What are the minimum interrogation standards
Interrogation is questioned by a public official where there is suspicion that a person is involved in an offense. When such interrogations in carried on then some specific points have to be borne in mind by the police:
1) The State must not inflict any sort of harm on the person, taken for interrogation.
2) Interrogation should never take place at secret interrogation centers.
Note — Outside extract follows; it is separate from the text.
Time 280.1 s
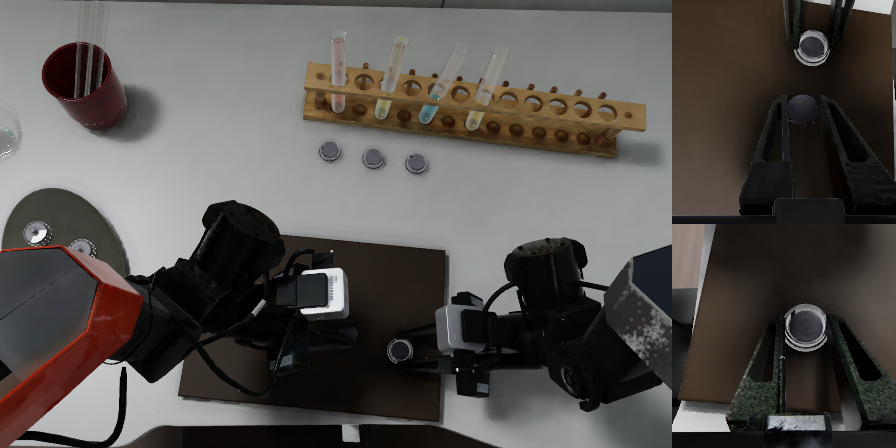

If a person is detained for interrogation, relatives, or a third person of the person’s choice should be informed.
3) There should never be a threat of the removal of necessities such as hygiene provisions, food, exercise, rest, sleep, in exchange for information or cooperation.
4) A person under 18 years of age, suspected of involvement in any offense, should not be questioned without an adult of their choice.
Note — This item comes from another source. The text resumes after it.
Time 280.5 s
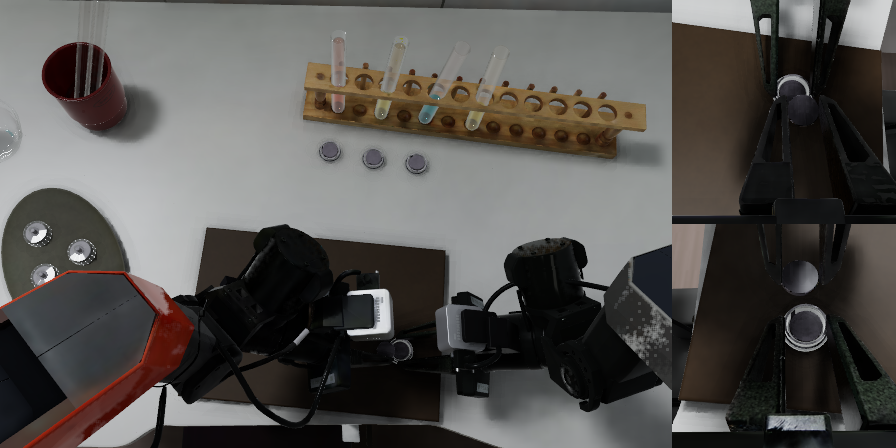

5) Before any interrogation commences, the interrogated person should be informed (in a manner that is understandable to him or her) for the interrogation and any charges against him or her.
6) In case of issues with a person’s understanding of his or her rights or interrogation process or questions asked, an interpreter should be provided.
7) A person should be told of his or her right and not be compelled to testify against himself or herself or confess guilt.
8) Officials must facilitate contact with a lawyer of choice, for example, by providing a list of available lawyers, access to a telephone, and reasonable conditions of privacy for any consultation.
9) Interrogation should begin with the identification of all persons present and the recording of their names and any official position held and the place of interrogation.
10) Person should be given the right to undergo a medical examination by a competent and impartial medical practitioner to provide a point of reference for their condition before the commencement of any interrogation.
Conclusion
The violence of contestation has reached a point where it shows a state of multiple contestations and the intermingling of forces that may have very little in common. The crisis is about the faceless presence of violent forces. In most cases, the perpetrator of violence is unknown, but even if the perpetrators are identified, they carry multiple identities and play different roles. There is no clear distinction between friend and foe, no clarity about who to align with and who to fight.
There are multiple state forces—the military, the paramilitary and the police, each functioning within their hierarchy but operations being conducted under one unified command.
Is there a way out of the crisis? How can impunity be stopped? Can ordinary people shake themselves free of their state of indifference? The questions are many and varied. A two-track solution might work:
(a) legal intervention, and (b) bringing morality back into politics.
While the former demands specific changes in legislation and administrative procedures, the latter requires a difference in a political culture shaped by moral principles.